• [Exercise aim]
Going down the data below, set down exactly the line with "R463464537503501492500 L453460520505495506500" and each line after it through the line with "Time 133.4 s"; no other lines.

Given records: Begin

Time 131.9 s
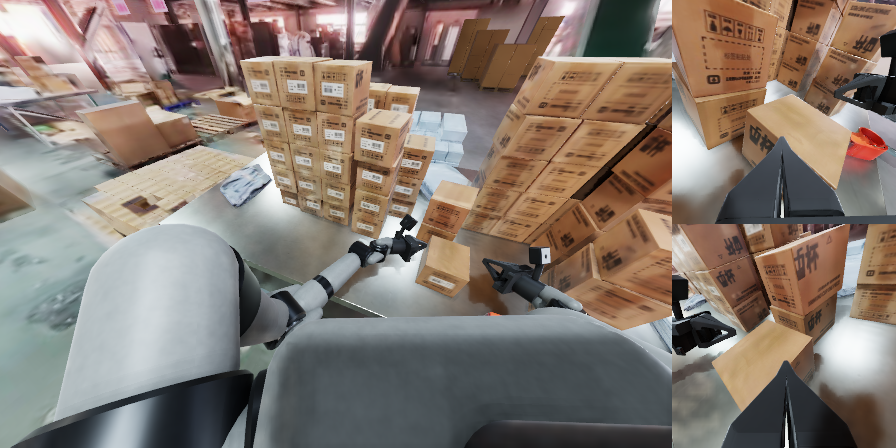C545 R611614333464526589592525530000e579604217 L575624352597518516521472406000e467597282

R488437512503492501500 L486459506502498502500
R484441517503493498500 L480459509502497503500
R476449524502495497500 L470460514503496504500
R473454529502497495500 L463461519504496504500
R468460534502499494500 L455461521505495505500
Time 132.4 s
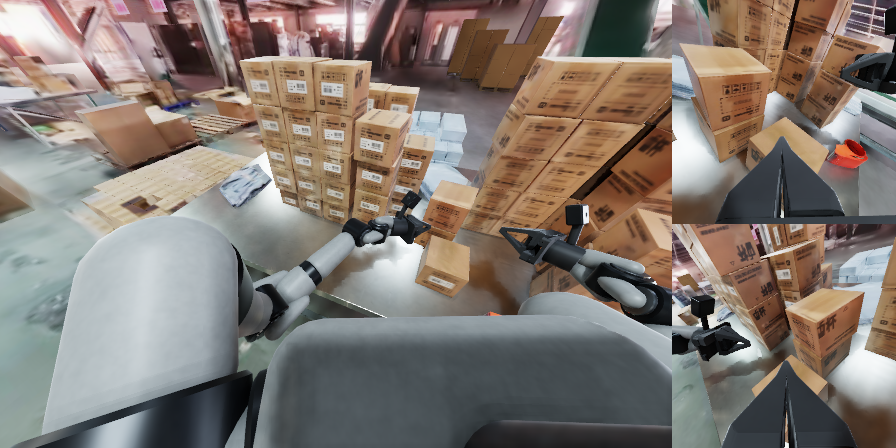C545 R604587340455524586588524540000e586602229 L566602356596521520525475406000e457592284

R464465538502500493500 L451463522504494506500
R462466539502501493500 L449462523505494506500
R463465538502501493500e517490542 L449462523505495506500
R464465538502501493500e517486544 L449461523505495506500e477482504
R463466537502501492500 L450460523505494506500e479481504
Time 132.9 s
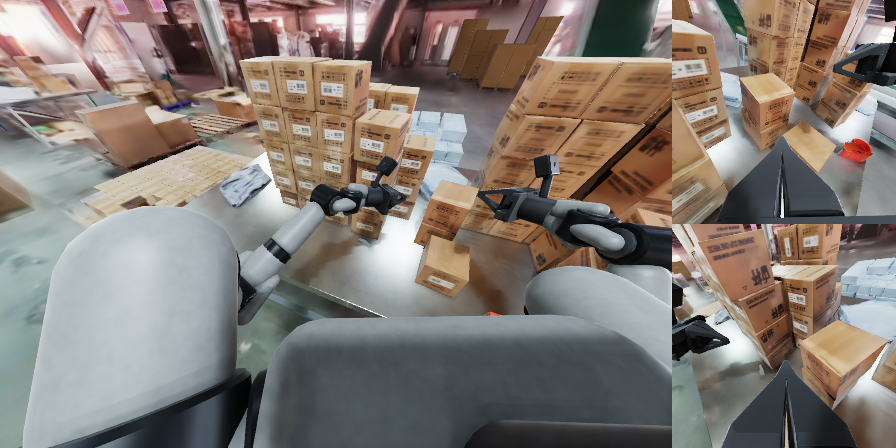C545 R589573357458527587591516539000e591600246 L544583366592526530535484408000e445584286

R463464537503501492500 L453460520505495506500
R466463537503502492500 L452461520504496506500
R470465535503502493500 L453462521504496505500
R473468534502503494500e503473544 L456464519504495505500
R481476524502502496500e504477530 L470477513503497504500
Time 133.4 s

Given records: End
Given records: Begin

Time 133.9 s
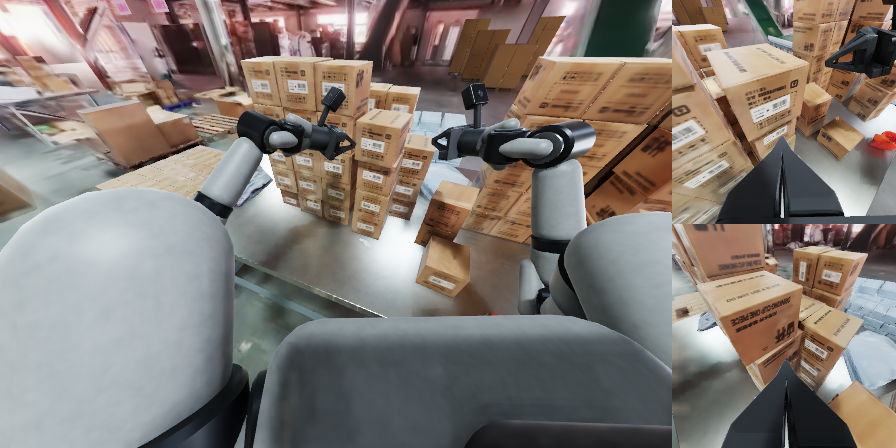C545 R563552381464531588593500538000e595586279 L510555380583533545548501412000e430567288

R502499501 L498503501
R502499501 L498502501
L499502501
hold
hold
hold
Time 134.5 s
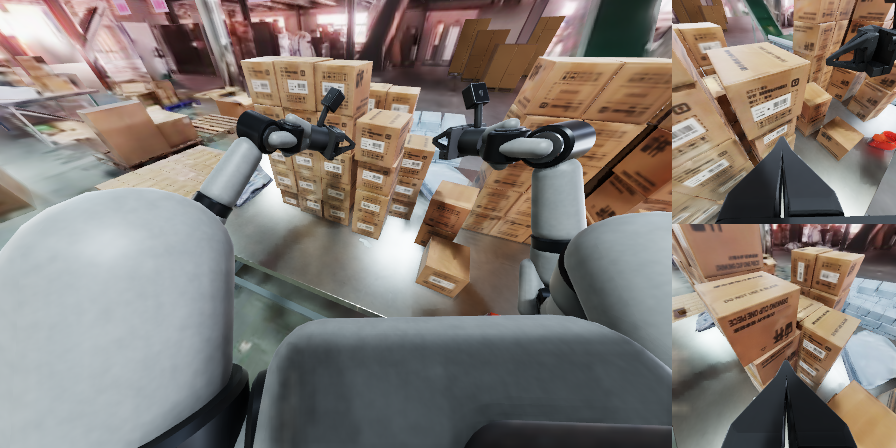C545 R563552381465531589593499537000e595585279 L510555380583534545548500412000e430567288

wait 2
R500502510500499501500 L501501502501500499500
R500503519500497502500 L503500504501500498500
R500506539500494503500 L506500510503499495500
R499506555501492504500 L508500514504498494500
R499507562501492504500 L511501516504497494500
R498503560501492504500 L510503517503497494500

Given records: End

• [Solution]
R463464537503501492500 L453460520505495506500
R466463537503502492500 L452461520504496506500
R470465535503502493500 L453462521504496505500
R473468534502503494500e503473544 L456464519504495505500
R481476524502502496500e504477530 L470477513503497504500
Time 133.4 s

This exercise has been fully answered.